Some designers _design for_ frequency response or power response (flat or whatever they want to achieve). I feel it's better to design for good transient response at the listening position, and then the frequency response at the listening position will be acceptable too.
You could design a speaker system consisting of a bunch of high Q resonators. (Perhaps with organ pipes...) When fed with white noise, the overall response might well be flat, but there's no way a transient will survive a trip through those speakers.
We're going for kind of a minimalist approach. Concentrate on direct radiation from the speakers and hope we can fix the room reflections. That gets us to where most people are or are hoping to be.

The next step is to eliminate crosstalk between the speakers. (Hafler and Carver worked on this, and there was also the M.A.R.S system, but none of them worked very well. We can now do it digitally, and I've played with that.)
Finally, the microphones weren't completely directional either. They "heard" sound coming from various directions. (Indeed, a pair of omni mics are often used for stereo.) Perhaps we can recover that information and replay it from different points in the room. There's a lot of work being done on this type of thing, but it has unfortunately mostly been used to provide sound effects rather than reality.
It gets even trickier with the various stereo mic techniques, and likely impossible for multi-mono recordings. With multi-mono (most studio recordings) and spot mics in a concert hall, the best you can hope for is that the amplitude cues will be enough to provide some sort of imaging.
The other cues we use to localize sounds are time and frequency response. Time = phase, and FR varies due to our head ears (the external part). The whole thing is called HRTF and there's some good material here:
http://interface.cipic.ucdavis.edu/CIL_tutorial/3D_HRTF/3D_HRTF.htmThe time/phase aspect tells us that we need to make sure our speakers can properly present the waveform at our listening position, maintaining the time/phase relationships.. That probably lets out line arrays, long ribbons, panel speakers, and speakers with high-order, uncorrected x-overs.
First-order crossovers can solve much of the problem, but they create a new one. There will be significant radiation from both drivers in a region surrounding the crossover point. That gives us multiple sources for the same sound and will likely affect our perception of the location of a sound.
We may also find increased IM distortion.
There isn't firm agreement on the audibility of many of these things. (My, is that an understatement...)
I suspect that there won't be too much of a problem with a closely spaced pair of drivers. It becomes a bit more of a problem with the 2 M's in an MTM arrangement. It gets worse with line arrays and panels. I've noticed that plain large ESLs don't appear to have any distinct treble. There's something going on up there, but it's pretty muddled and doesn't convey useful information.
Single full-range drivers eliminate many problems, but they tend to display lots of distortion at the low end and at the high end, plus a dollop of IM all the way around.

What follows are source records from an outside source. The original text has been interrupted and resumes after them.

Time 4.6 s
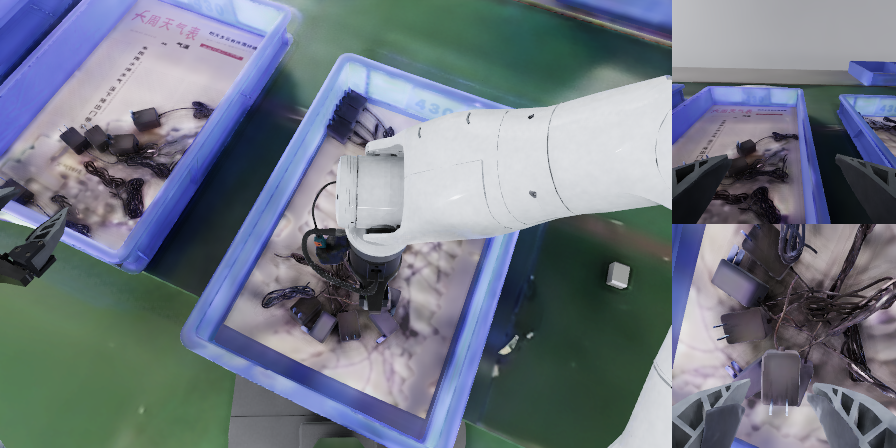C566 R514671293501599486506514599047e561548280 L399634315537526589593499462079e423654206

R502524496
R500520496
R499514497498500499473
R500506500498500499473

I feel that things like DEQX are the direction of the future. It eliminates the drawbacks of standard crossovers, eliminates the problems of passive (post power amp) crossovers, and allows for the use of things like metal diaphragm drivers within their linear area of operation. (Drivers with metal diaphragms are often very well-behaved within a limited passband, but they're extremely poorly-behaved outside that region.)
Yes, that leads towards the NHT Xds.

I have yet to hear them, but the theory sounds good.

That's enough for now I think. Cuss 'n discuss.